Studio album by Daisuke Asakura
- Released: December 31, 2004
- Genres: Pop, Synthpop, Techno, Electronica, Dance
- Length: 29:00
- Label: Darwin Records
- Producer: Daisuke Asakura

Daisuke Asakura chronology
| Yellow Vector - Ki no Taji Gen Shikousei- (2004) | Orange Compile -Daidai no Noudou Hensekishiki- (2004) | Red Trigger -Aka no Yuuhatsu Omoi Douki- (2005) |

= Orange Compile (Daidai no Noudou Hensekishiki) =

Orange Compile -Daidai no Noudou Hensekishiki- (Orange Compile -橙の能動編積式-), also known as Quantum Mechanics Rainbow VI: Orange Compile, is the eleventh solo album from Japanese musician Daisuke Asakura released on December 31, 2004. The album is the sixth in the Quantum Mechanics Rainbow series.
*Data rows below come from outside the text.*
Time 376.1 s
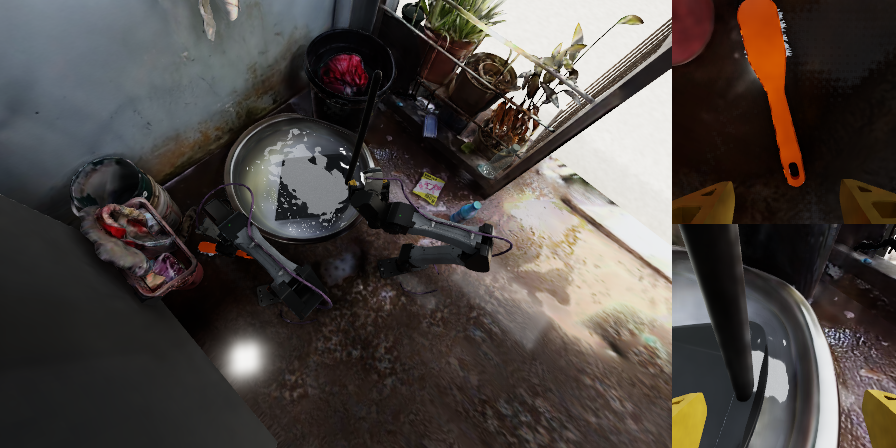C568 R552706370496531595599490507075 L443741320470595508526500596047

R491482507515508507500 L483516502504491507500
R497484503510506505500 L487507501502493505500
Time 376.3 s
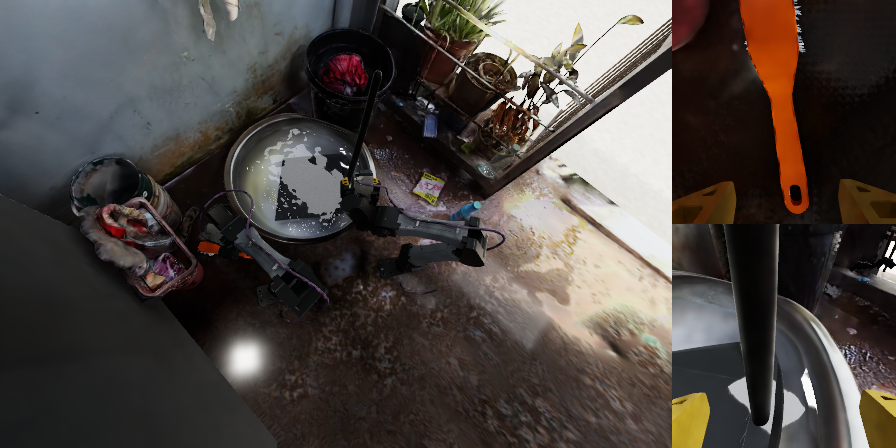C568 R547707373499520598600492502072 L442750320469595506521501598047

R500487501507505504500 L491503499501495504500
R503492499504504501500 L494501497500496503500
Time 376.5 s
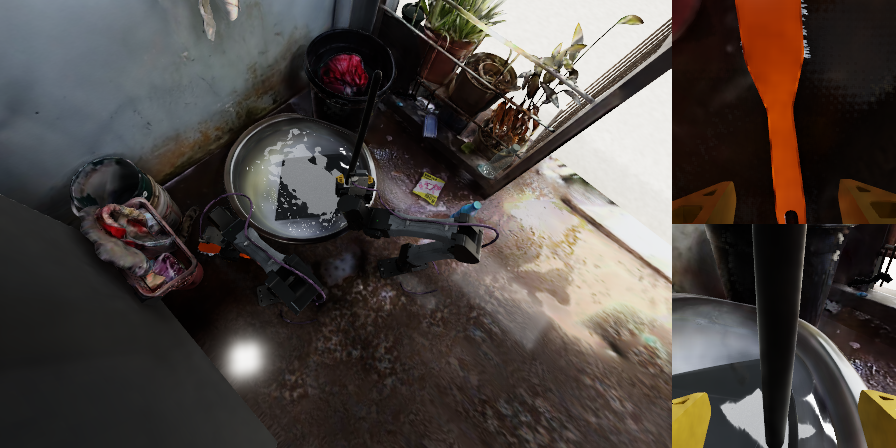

The concept of this series is "one album for every rainbow color and a different Quantum Mechanics term".

==Track listing==
| # | Title | Length | Lyrics | Vocals |
| 1 | "Petitgrain Mandarin" | 1:47 | |
| 2 | "Orange Tea Time" | 5:01 | Makoto Asakura | Daisuke Asakura |
| 3 | "Platonic Compile" | 4:13 | |
| 4 | "#CaCO3" | 2:59 | |
| 5 | "etude on B-string" | 2:03 | |
| 6 | "#CaSO4" | 1:12 | |
| 7 | "Antares Pain" | 5:16 | | Daisuke Asakura |
| 8 | "Quantum Mechanics Rainbow VI" | 5:18 | |
| 9 | "Neroli Bigarade" | 2:18 | - |

- All songs produced, composed and arranged by Daisuke Asakura.